Reviews

Fiction Review by Phoebe Wang

Jen Sookfong Lee, The Conjoined (Toronto: ECW, 2016). Paperbound, 264 pp., $18.95.

The ConjoinedThere are novels in which readers can wrap themselves in a cozy haze of escapism, but Jen Sookfong Lee’s The Conjoined is not one of them. Lee’s approach to crime fiction prompts me to wonder why thrillers are pleasurable. If they are a form of escapism, then what kinds of harsh realities are we evading, and if readers take voyeuristic enjoyment in grisly murders and criminal behaviour, then what is missing from our mundane daily routines?

Jessica Campbell, the protagonist of Lee’s novel, seems in need of an escape when we first encounter her. Her career as a social worker in Vancouver has brought her from one support agency to another, yet despite the “noble pursuit” of finding foster families for abused and neglected children, Jessica is dogged by a sense of futility and stagnancy: “The number of files she couldn’t satisfactorily close grew. It didn’t matter how many times she moved them, the pile sat—top-heavy and teetering—in her head. She could never shake them. And she was scared of failing, always failing.”

Here is a woman at a crisis point in her life: disillusioned by the system she is working within, weary of her boyfriend and his “mental system of privilege and risks and best practices,” and numbed by the recent death of her mother, Donna, who was “not a saint, but close.” While sorting through the detritus of her mother’s useful life, Jessica makes a discovery that undoes her presumptions about goodness and what it costs. Finding the bodies of two teenage sisters, Casey and Jamie Cheng, in a freezer in her mother’s basement becomes the catalyst for Jessica’s plunge into traumatic, subsumed memories.

Jessica’s discoveries are interspersed with episodes depicting Casey and Jamie before they are briefly in foster care with Jessica’s mother, as well as Donna’s childhood. Jessica picks apart past events, painfully confronting truths that both haunt her and compel her to search further. The plot races forward with each revelation, and then slows as Jessica reels with its consequences. The reader also experiences a similar tension between craving to know more details, and aversion and horror at each disclosure. This tension is inherent in our pleasure at reading thrillers, but in The Conjoined, the events feel too close to home to be salacious or entertaining. At times, certain plot turns can feel too convenient and scripted, yet they serve to highlight how complicity can envelop individuals and communities in a fog of guilt, forgetfulness, silence, and complacency. Jessica learns how certain questions will unravel the careful façade of an easy life. That façade is propped up by photo albums of family memories: “this was the version of her family Donna wanted to remember: happy, craftsy, nature-loving,” and beneath it is a legacy of violence that goes unpunished. While questions may lead to the truth unfolding, they do not bring justice, at least not in the Vancouver depicted in Lee’s story. The Conjoined could be a portrait of Vancouver’s social tensions arising from race and class divisions. With very few exceptions, social workers, housing officers, foster parents, and police officers are middle-class and white, while foster children and disappeared women are of colour and from lower-income backgrounds. Asking after the disappeared reveals that there are lives that matter and lives that don’t: “What difference does it make? Except that there were two girls, twenty-eight years later, whose deaths should have made a difference and didn’t.”

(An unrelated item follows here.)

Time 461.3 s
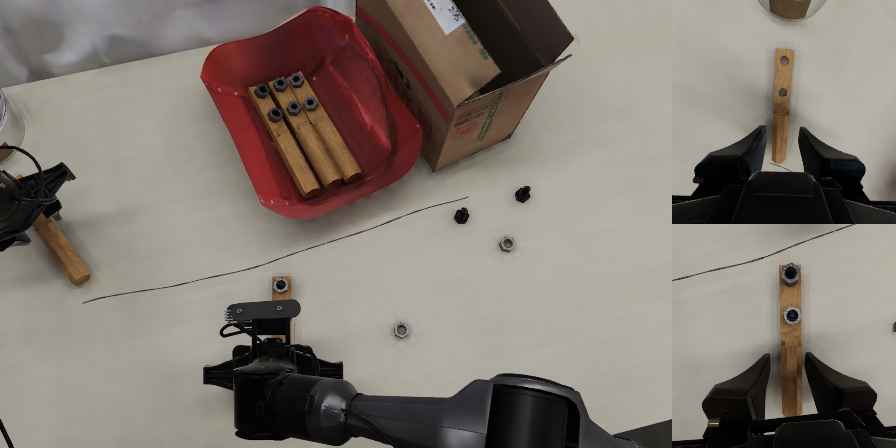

Creating a protagonist such as Jessica Campbell allows Lee to flesh out in unflinching and sometimes droll ways the hamartia of privilege. Jessica slowly realizes that for most of her life she was insulated from tragedy, only brushing up against it in the files of children awaiting adoption or in her blurred awareness of the girls’ movements beyond her bedroom door at night. Despite Jessica’s capacity for growth and self-reflection, I often felt exasperated by her conflicting desires, which is perhaps the point. If the reader feels an unnamed frustration towards the three generations represented by Jessica, Donna, and Grandma Beth, perhaps it’s because we recognize in them our own capacity for gentle hypocrisy.

I would have liked to spend more time with the Cheng family, who are too busy merely surviving to be improving the lives of others. Bill, Ginny, Jamie, and Casey are blown apart in a way that feels predictable, perhaps because there were too many familiar elements to this part of the story: the father who spends days drinking through the family’s savings after being laid off; a mother working multiple jobs and fearful for her daughters when they venture beyond Chinatown; the rebellious, restless girls; and Wayne, the older, male friend of their father’s whose desire is both a threat and a possible escape. While these characters’ lives pound on the page like an aching pulse, their fates feel inevitable. They don’t have the luxury of reflecting on the tragedies that pursue them and, as a result, a sense of helplessness immures the Cheng family in spite of their plans for the future. It isn’t enjoyable to watch characters flailing, yet we can’t turn away. Perhaps this is because the irresolution of their misfortune might hold some insight into how we cope with our own thwarted plans and catastrophes. If one person’s escape is another’s adversity, The Conjoined implies that we can no longer avert our eyes.